FAQ - Windows PKI

F: What is a Windows CA?

A: A Windows CA is the basic component of a public key infrastructure (PKI). It issues and administers digital certificates for public keys. A digital certificate is used by client or server applications for encryption, strong authentication and digital signature purposes.

F: What is the name of the Windows CA software?

A: Within Windows Server 2008, the software is called "Active Directory Certificate Services" (ADCS). Former Windows versions call it "Windows Certificate Services".

F: How to install the Windows CA?

A: The Windows CA can be installed as an enterprise CA integrated in a Windows domain or as a standalone CA. Basic requirement is a Windows Server installation.

F: What is the difference between an enterprise CA and a standalone CA?

A: An enterprise CA support certificate templates, autoenrollement is integrated in the Microsoft Active Directory. An enterprise CA is suitable to issue user certificates. A standalone CA does not support these features and is primarily used for Root CA or Policy CA installations.

F: Which impact has the Windows Server Edition on the Windows CA?

A: The Windows Server Edition specifies the functionality of the windows CA. Windows Server Enterprise or Datacenter Editions provide the complete functionality. Windows CAs included in Windows Server Standard Editions support only Version 1 certificate templates, no key archiving, role separation or autoenrollment.

F: What is a certificate template?

A: Certificate templates configure the content and registration workflow of certificates. It is e.g. possible to configure the distinguished name or the path of the CRL distribution points. Additionally, a certificate manager can be specified, who approves incoming certificate requests.

F: What are V1, V2 and V3 templates?

A: With Server 2008, 3 versions of certificate templates exist:
Version 1 certificate templates were introduced with Windows Server 2000 and cannot be modified. It is only possible to set the user access rights.
Version 2 certificate templates were introduced with Windows Server 2003 and can be individually configured.
Version 3 certificate templates were introduced with Windows Server 2008 and support the new Microsoft Crypto-API with new encryption and hash algorithms. Only Windows Server Enterprise or Datacenter Editions can issue certificates using V2 or V3 certificate templates.
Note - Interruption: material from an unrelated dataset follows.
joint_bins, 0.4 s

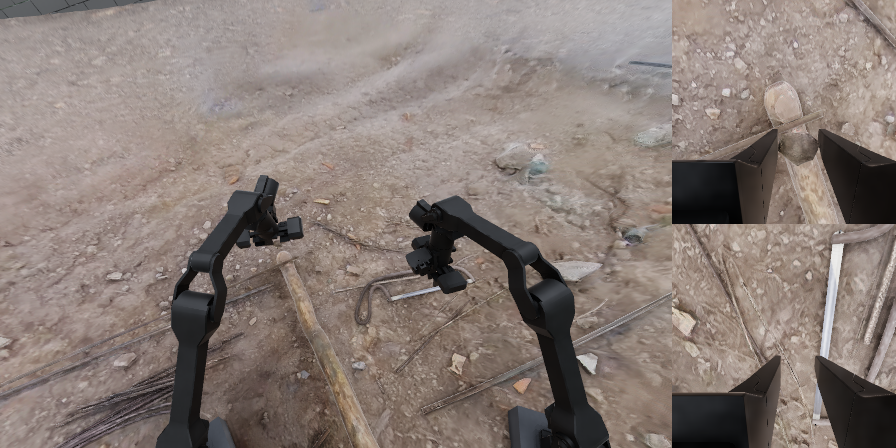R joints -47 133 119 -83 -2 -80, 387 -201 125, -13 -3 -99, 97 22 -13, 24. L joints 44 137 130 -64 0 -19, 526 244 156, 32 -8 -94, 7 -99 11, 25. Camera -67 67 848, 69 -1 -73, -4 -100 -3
F: What kinds of revocation checks are supported?

A: Windows 2003 certificate services support revocation checks using certificate revocation lists CRL and Delta-CRL). Windows 2008 ADCS support CRL and Online Certificate Status Protocol (OCSP).

F: What is autoenrollment?

A: Autoenrollment describes the automated enrollment and renewal of digital certificates. It is supported by Windows Enterprise CAs on Windows Server Enterprise or Datacenter Editions. Autoenrollement is configured using group policies. Digital certificates can be enrolled with or without user interaction.

F: What is an enrollment agent?

A: An enrollment agent is used to request certificates on behalf of other user. The enrollment agent is primarily used for smartcard enrollment.

F: Are there any problems deploying smartcards?

A: Several problems can occur. E.g, if encryption certificates are enrolled, one has to ensure that the private encryption key is archived. This functionality depends on the smartcard and cryptographic service provider.

F: What is key backup and recovery?

A: Key backup describes the secure storage of the private encryption key. This is necessary to recover encrypted data, if the private key is lost. Key archival is configured in the certificate template and the key recovery process is performed by so called key recovery agents.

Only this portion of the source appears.